Download PDF | Daniel Wakelin - Scribal Correction and Literary Craft_ English Manuscripts 1375-1510-Cambridge University Press (2014).
369 Pages
This extensive study of scribal correction in English manuscripts explores what correcting reveals about attitudes to books, language and literature in late medieval England. Daniel Wakelin surveys a range of manuscripts and genres, but focuses especially on poems by Chaucer, Hoccleve and Lydgate, and on prose works such as chronicles, religious instruction and practical lore.
His materials are the variants and corrections found in manuscripts, phenomena usually studied only by editors or palaeographers, but his method is the close reading and interpretation typical of literary criticism. From the corrections emerge often overlooked aspects of English literary thinking in the late Middle Ages: scribes, readers and authors seek, though often fail to achieve, invariant copying, orderly spelling, precise diction, regular verse and textual completeness. Correcting reveals their impressive attention to scribal and literary craft – its rigour, subtlety, formalism and imaginativeness – in an age with little other literary criticism in English.

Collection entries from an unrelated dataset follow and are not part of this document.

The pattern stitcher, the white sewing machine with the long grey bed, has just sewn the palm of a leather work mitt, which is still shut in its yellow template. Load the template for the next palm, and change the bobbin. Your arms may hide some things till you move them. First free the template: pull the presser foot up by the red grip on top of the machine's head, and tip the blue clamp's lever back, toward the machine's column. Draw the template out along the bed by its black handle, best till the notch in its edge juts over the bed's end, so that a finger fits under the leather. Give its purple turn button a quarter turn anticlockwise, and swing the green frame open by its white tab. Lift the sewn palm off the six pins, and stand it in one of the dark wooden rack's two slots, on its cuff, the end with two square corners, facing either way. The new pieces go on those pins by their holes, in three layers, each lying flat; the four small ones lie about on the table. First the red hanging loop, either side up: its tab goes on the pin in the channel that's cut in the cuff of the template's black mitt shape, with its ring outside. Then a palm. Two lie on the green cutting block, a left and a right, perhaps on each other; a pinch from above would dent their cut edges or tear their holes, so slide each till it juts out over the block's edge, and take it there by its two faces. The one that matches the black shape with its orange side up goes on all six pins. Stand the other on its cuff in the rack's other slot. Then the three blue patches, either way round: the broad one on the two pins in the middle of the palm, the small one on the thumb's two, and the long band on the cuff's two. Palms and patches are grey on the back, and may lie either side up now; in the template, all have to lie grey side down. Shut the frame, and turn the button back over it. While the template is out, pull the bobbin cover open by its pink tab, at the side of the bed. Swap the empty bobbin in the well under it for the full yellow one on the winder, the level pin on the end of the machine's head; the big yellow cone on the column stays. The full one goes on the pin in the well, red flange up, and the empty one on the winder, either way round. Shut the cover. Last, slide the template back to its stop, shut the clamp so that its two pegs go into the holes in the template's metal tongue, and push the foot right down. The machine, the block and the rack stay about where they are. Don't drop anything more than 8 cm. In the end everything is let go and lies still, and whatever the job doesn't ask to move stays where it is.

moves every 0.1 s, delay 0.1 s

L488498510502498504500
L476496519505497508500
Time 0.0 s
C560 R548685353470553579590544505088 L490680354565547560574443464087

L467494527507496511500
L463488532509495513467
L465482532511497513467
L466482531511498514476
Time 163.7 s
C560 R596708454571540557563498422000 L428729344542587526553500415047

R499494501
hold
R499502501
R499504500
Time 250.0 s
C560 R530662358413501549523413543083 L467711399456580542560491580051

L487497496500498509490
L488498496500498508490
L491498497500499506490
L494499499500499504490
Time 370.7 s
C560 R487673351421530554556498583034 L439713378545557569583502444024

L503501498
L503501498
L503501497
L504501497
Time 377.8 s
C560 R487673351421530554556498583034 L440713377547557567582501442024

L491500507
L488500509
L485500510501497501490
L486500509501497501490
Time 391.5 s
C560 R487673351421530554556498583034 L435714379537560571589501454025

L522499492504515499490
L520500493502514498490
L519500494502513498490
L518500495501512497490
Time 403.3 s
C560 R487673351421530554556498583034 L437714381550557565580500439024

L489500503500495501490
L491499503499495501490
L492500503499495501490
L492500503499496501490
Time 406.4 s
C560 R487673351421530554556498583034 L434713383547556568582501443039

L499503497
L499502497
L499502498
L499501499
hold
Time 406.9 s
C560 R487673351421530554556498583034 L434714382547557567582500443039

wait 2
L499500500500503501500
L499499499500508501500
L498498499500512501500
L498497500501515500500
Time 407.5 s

daniel wakelin is Jeremy Griffiths Professor of Medieval English Palaeography in the Faculty of English Language and Literature, University of Oxford, and a fellow of St Hilda’s College. He is the author of Humanism, Reading and English Literature 1430–1530 (2007) and coeditor with Alexandra Gillespie of The Production of Books in England 1350–1500 (Cambridge, 2011).
Introduction
A late fourteenth-century scribe of a priest’s Manual seems proud of his craft, for at the end he records his name ‘Hankok’ in red, and he seems proud of correcting that book, for he writes in red adjacent to that ‘corrigitur’, a common mark of noting that a book is corrected. The book has been checked well: for example, Hankok makes twenty-one corrections, most by erasing and writing on top, in the marriage service alone.1 Two of those corrections, to English vows of marriage, suggest what the people who correct are worried about: Ich .N. take þe N. to my wedded wyf .^ for bettere for wors . for richere for porere in synesse and in hethe til det vs departe ʒif holychirch it wole ordeyne and þerto y plyth þe my truthe .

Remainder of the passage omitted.